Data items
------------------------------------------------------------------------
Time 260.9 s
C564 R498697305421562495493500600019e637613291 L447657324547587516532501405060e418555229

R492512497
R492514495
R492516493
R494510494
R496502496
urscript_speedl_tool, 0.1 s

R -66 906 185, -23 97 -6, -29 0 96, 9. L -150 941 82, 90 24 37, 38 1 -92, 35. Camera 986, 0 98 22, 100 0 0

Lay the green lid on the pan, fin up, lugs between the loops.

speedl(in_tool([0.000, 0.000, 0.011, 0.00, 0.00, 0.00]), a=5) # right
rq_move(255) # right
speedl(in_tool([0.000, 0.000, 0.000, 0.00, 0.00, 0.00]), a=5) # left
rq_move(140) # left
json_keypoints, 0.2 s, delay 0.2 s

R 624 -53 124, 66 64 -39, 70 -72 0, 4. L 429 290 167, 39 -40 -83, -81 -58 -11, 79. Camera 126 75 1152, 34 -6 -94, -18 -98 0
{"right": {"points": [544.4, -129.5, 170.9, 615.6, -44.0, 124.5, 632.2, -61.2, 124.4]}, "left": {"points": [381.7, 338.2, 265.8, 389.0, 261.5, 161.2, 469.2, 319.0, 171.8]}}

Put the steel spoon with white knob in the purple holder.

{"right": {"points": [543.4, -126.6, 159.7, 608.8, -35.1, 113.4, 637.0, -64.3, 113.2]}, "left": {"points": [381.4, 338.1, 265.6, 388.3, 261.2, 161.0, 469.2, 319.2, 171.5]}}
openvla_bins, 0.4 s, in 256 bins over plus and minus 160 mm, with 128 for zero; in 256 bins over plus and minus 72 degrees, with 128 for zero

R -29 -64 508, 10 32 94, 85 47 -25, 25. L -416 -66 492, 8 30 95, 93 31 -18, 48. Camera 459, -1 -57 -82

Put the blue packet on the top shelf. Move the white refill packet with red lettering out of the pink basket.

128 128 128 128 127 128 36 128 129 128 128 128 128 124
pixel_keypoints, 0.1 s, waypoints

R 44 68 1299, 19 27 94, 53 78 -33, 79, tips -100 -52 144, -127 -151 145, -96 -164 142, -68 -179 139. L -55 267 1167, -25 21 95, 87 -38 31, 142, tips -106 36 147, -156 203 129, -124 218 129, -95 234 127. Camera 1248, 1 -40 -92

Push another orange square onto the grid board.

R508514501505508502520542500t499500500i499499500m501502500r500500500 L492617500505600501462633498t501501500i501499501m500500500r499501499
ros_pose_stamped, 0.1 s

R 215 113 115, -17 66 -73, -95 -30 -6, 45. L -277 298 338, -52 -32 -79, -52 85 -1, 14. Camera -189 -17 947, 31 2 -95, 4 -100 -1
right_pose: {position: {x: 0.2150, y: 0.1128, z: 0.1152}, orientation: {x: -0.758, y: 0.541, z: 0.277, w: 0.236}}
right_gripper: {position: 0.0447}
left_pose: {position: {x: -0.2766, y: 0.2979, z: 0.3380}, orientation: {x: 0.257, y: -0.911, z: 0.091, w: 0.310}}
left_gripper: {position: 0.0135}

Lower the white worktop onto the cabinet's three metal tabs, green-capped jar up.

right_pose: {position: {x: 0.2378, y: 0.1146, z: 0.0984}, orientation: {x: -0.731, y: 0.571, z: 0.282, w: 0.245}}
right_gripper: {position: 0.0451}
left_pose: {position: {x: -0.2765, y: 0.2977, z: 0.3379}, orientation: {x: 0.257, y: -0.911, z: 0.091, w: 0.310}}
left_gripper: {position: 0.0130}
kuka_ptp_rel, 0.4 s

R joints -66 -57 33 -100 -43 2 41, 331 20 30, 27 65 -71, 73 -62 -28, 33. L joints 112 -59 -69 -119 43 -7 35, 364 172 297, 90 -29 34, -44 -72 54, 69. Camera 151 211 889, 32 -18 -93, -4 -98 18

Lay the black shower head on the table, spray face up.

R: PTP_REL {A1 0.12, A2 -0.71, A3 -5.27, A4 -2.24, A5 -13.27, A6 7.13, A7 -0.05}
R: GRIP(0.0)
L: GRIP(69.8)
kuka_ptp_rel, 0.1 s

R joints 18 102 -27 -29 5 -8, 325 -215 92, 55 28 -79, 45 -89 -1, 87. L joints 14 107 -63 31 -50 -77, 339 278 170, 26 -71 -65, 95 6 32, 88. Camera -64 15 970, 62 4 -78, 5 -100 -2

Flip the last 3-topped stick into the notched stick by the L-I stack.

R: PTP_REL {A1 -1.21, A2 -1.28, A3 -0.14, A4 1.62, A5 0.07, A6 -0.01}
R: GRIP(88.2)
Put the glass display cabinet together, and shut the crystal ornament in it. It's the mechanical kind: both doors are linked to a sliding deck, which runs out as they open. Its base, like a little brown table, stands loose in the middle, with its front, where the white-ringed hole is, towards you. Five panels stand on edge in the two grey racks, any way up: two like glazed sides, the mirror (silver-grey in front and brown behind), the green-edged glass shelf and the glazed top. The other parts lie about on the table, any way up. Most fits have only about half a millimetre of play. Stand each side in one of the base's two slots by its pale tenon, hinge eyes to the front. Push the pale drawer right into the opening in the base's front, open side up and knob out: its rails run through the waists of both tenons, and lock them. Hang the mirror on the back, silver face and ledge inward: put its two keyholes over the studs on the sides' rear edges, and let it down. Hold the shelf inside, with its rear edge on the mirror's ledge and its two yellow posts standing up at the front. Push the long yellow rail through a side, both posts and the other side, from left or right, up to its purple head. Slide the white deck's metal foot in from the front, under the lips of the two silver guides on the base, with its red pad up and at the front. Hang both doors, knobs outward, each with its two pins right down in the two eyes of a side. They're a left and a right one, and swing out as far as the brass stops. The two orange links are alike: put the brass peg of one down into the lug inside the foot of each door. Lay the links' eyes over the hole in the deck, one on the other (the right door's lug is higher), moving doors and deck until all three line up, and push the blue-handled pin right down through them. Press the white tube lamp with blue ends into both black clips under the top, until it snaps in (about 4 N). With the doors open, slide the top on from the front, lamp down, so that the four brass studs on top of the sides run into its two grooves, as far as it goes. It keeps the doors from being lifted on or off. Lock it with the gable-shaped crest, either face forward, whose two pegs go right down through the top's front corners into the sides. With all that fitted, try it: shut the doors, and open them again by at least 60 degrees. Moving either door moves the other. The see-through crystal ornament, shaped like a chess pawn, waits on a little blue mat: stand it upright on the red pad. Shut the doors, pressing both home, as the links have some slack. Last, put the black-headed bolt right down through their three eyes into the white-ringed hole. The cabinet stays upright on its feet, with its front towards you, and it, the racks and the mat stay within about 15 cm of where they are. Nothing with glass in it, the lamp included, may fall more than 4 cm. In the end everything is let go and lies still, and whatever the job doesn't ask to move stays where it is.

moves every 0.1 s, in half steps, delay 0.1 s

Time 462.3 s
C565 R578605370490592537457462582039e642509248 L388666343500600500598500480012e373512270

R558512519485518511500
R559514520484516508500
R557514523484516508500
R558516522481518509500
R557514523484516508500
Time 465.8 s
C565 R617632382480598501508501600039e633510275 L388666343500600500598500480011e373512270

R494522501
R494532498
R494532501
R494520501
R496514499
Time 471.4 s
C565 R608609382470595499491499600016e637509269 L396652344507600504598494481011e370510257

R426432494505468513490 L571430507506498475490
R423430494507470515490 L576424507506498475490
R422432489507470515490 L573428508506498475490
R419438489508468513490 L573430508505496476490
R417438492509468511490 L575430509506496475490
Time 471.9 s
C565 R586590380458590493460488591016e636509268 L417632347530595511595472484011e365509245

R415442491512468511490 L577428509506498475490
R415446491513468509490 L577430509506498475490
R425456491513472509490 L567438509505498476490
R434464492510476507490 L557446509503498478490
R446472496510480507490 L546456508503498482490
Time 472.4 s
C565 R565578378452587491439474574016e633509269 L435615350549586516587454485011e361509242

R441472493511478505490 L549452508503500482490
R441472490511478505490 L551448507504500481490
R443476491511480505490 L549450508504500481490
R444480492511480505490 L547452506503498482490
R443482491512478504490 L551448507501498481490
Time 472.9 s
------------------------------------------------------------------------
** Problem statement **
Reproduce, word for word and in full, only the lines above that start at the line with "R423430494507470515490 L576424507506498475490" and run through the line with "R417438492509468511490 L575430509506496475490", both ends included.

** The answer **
R423430494507470515490 L576424507506498475490
R422432489507470515490 L573428508506498475490
R419438489508468513490 L573430508505496476490
R417438492509468511490 L575430509506496475490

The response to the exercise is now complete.